The skin lesions regressed almost completely after BCG therapy.

Discussion

In the literature, Cohen et al. published the first paper about malignancy-related Sweet's syndrome. Nearly 21% of patients with Sweet's syndrome have malignancy. Although the most common malignancies are hematological disorders (85%) such as acute myelogenous leukemia, Hodgkin disease and polycythemia vera, Sweet's syndrome also related with solid tumors such as adenocarcinomas of the genitourinary tract, gastrointestinal tract and breast. In this form of the syndrome, the skin lesions can occur before, after or concomitant to the diagnosis of the malignancy. Therefore, especially in oncology patients, the Sweet's syndrome can be a strong sign of recurrence.
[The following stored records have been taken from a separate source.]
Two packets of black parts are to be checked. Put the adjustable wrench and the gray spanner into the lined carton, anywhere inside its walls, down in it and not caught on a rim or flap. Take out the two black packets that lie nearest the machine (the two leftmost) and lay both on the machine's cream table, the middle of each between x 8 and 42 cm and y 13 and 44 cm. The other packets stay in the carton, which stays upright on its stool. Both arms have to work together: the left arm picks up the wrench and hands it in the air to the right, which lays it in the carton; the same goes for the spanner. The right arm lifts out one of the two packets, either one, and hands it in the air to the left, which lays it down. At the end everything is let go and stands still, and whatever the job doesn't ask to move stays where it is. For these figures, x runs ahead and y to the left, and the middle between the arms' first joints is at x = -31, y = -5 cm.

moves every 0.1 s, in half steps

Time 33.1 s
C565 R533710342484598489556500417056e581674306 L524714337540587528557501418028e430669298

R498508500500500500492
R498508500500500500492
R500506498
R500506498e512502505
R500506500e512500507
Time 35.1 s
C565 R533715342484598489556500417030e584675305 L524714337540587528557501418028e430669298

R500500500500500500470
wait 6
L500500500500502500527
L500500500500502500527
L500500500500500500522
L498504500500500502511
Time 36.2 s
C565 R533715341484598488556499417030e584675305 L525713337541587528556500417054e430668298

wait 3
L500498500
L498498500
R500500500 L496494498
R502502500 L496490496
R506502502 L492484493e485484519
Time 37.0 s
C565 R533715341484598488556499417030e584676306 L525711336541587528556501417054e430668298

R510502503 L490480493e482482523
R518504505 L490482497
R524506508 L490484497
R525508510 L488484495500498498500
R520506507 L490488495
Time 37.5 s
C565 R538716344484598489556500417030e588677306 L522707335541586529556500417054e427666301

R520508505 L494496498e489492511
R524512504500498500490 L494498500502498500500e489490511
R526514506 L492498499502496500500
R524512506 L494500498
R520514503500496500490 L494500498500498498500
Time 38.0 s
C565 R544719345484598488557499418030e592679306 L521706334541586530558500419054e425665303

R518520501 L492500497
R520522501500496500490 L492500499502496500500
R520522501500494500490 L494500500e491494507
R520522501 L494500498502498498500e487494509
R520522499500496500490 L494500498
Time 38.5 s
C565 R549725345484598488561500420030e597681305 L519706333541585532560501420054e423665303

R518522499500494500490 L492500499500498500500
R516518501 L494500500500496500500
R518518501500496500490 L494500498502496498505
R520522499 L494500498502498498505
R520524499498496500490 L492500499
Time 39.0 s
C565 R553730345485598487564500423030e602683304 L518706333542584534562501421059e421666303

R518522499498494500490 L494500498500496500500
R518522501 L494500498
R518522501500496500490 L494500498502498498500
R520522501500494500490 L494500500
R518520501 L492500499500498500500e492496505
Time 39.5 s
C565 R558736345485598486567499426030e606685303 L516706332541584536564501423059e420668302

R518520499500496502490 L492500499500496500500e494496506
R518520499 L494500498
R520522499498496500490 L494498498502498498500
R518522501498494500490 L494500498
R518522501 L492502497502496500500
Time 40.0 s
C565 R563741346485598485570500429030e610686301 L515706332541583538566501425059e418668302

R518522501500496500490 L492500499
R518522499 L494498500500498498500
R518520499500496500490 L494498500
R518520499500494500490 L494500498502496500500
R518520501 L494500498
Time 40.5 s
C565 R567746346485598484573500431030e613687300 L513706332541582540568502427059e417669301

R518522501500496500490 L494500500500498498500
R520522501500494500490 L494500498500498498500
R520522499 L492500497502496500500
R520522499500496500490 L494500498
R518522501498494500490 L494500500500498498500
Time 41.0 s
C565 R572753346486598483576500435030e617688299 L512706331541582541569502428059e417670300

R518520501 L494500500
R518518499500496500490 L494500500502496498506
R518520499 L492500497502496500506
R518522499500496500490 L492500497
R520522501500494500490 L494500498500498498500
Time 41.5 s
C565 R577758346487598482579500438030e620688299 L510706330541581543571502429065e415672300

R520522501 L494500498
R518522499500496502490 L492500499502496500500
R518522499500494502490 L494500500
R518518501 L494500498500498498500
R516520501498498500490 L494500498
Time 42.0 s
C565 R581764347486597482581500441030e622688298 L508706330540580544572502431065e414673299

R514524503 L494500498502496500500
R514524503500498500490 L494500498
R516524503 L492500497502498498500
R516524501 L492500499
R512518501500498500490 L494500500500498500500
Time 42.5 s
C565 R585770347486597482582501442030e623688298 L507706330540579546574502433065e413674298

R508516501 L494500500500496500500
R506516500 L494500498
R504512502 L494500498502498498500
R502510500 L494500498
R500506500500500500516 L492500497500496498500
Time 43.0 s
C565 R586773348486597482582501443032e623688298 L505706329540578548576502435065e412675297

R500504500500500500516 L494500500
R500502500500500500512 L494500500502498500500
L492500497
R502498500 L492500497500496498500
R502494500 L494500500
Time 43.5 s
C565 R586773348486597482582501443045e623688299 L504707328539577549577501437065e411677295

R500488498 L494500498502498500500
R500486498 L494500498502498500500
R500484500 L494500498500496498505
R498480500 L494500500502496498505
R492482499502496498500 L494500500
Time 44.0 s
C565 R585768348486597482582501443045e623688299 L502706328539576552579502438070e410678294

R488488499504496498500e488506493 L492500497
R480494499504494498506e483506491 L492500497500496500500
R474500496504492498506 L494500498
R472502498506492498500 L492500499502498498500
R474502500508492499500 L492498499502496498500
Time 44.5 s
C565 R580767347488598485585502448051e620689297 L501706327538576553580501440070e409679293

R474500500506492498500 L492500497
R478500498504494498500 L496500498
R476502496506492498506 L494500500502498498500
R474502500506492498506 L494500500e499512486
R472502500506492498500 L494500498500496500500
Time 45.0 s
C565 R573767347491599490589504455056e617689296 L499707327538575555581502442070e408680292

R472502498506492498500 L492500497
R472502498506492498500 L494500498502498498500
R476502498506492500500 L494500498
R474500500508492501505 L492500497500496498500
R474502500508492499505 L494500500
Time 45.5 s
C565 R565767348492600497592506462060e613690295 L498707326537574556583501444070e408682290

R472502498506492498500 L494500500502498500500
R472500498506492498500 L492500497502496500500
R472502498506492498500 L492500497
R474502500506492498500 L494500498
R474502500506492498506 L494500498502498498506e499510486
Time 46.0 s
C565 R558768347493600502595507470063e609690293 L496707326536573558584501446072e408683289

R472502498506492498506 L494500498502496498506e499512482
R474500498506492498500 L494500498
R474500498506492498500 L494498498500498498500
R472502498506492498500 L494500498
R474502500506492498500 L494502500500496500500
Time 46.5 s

In our case, Sweet's syndrome occurred as a first sign of the tumor, alongside with hematuria. It was presented with high-grade bladder cancer as a paraneoplastic syndrome. In the literature it usually means a poor prognosis. After TUR-BT operation and six cycle of intravesical BCG therapy, the skin lesions regressed dramatically. However, we could not decide whether the surgery or the BCG therapy treated the skin lesions. In the literature, Cohen et al. suggested that after the treatment of the malignancy, the related dermatosis should be regressed. However, we found a recurrent tumor in the bladder at the first control. Therefore, we decided that the BCG therapy might be the real reason for regressing the dermatosis. Although its exact mechanism of action is still unclear, complementary effect on the immune response have been shown in some studies. Thus, the BCG therapy might somehow modulate the global immune response and clear the skin lesions.

Declaration of competing interest

All authors declare that he/she has no conflict of interest.

All procedures performed in studies involving human participants were in accordance with the ethical standards of the institutional and/or national research committee and with the 1964 Helsinki declaration and its later amendments or comparable ethical standards.

Informed consent was obtained from all individual participants included in the study.

The work was performed at Urology Department of Sisli Hamidiye Etfal Training and Research Hospital Istanbul, Turkey.